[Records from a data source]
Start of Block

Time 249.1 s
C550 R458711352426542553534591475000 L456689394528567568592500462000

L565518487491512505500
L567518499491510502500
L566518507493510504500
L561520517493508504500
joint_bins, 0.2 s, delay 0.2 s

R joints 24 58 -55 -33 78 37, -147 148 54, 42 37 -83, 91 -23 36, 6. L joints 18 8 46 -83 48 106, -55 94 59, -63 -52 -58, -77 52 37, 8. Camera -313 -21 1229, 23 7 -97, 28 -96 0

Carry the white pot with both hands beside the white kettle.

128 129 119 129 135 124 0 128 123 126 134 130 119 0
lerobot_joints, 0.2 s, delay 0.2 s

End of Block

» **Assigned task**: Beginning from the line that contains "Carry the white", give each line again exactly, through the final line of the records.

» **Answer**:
Carry the white pot with both hands beside the white kettle.

128 129 119 129 135 124 0 128 123 126 134 130 119 0
lerobot_joints, 0.2 s, delay 0.2 s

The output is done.